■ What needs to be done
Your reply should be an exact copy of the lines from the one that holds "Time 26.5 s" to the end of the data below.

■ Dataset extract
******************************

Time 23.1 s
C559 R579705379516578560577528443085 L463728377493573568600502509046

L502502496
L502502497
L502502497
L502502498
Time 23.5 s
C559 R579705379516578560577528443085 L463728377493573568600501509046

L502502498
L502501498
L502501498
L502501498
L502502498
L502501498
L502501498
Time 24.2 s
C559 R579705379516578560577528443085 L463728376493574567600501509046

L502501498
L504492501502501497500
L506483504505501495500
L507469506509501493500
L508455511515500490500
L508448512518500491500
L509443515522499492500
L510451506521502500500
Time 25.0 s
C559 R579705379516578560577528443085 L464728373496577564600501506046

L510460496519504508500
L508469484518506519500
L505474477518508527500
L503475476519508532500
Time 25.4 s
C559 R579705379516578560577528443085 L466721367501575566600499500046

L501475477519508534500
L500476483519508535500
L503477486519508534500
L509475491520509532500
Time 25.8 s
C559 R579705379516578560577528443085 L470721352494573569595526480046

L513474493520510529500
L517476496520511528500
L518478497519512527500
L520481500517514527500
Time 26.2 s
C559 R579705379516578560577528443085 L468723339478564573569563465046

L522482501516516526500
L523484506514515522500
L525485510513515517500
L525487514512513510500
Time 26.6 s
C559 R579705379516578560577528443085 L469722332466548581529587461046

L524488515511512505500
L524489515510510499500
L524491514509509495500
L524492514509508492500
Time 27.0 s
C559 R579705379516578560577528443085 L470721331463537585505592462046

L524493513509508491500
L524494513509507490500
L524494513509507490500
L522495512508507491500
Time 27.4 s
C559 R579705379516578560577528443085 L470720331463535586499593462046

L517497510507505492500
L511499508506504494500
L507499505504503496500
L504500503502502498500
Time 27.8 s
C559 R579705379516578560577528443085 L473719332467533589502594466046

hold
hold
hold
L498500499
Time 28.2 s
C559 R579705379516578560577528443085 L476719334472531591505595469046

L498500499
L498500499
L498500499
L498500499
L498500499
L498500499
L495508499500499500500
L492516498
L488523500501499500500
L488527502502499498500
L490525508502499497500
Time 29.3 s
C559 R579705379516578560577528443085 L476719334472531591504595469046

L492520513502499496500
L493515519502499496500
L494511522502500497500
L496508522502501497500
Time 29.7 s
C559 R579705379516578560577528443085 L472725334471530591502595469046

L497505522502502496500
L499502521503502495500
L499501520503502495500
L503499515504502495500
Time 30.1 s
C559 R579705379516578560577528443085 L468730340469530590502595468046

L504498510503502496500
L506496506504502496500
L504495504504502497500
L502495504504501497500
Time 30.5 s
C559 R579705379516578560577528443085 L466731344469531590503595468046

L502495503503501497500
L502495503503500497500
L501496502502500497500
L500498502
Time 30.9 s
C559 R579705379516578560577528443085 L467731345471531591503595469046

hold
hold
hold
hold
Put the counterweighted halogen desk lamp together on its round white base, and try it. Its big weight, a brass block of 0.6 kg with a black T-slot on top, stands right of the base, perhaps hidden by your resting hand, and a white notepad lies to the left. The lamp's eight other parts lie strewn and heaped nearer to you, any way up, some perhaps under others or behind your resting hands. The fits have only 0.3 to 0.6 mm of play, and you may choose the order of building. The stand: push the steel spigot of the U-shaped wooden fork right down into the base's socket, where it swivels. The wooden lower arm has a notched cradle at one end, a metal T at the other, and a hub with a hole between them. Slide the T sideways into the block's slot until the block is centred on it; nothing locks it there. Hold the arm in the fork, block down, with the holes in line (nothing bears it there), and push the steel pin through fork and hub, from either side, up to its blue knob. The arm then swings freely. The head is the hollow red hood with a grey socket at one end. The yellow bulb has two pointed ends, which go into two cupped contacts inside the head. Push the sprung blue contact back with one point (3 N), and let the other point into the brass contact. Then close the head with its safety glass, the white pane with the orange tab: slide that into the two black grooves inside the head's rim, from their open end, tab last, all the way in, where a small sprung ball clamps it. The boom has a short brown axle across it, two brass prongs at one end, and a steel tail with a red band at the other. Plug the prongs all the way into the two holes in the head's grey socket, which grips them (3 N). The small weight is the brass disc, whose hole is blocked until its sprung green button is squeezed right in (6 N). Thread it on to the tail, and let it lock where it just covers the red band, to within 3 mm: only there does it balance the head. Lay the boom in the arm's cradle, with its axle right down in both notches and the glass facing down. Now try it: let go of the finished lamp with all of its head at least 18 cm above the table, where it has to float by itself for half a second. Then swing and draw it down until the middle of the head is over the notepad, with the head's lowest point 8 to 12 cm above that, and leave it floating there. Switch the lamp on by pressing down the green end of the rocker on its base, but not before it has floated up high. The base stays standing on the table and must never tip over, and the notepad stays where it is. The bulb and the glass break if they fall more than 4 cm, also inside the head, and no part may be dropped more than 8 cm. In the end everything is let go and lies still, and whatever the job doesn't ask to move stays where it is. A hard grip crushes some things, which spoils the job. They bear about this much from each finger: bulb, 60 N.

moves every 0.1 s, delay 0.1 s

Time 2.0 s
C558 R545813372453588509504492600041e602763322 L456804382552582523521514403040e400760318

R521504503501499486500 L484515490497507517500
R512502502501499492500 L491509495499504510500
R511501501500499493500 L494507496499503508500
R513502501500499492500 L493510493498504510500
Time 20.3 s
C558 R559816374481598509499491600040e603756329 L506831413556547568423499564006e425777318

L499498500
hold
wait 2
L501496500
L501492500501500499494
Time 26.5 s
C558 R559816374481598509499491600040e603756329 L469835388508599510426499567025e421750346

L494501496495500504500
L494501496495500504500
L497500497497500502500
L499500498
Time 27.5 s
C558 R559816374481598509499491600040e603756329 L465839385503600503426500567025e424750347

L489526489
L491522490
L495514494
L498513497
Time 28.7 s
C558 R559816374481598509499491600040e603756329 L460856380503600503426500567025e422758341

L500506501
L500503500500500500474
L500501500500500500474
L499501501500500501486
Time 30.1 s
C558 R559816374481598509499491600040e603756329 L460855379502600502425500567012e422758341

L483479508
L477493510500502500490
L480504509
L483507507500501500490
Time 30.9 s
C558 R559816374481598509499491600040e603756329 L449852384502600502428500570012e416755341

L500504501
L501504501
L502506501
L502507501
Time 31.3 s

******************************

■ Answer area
Time 26.5 s
C558 R559816374481598509499491600040e603756329 L469835388508599510426499567025e421750346

L494501496495500504500
L494501496495500504500
L497500497497500502500
L499500498
Time 27.5 s
C558 R559816374481598509499491600040e603756329 L465839385503600503426500567025e424750347

L489526489
L491522490
L495514494
L498513497
Time 28.7 s
C558 R559816374481598509499491600040e603756329 L460856380503600503426500567025e422758341

L500506501
L500503500500500500474
L500501500500500500474
L499501501500500501486
Time 30.1 s
C558 R559816374481598509499491600040e603756329 L460855379502600502425500567012e422758341

L483479508
L477493510500502500490
L480504509
L483507507500501500490
Time 30.9 s
C558 R559816374481598509499491600040e603756329 L449852384502600502428500570012e416755341

L500504501
L501504501
L502506501
L502507501
Time 31.3 s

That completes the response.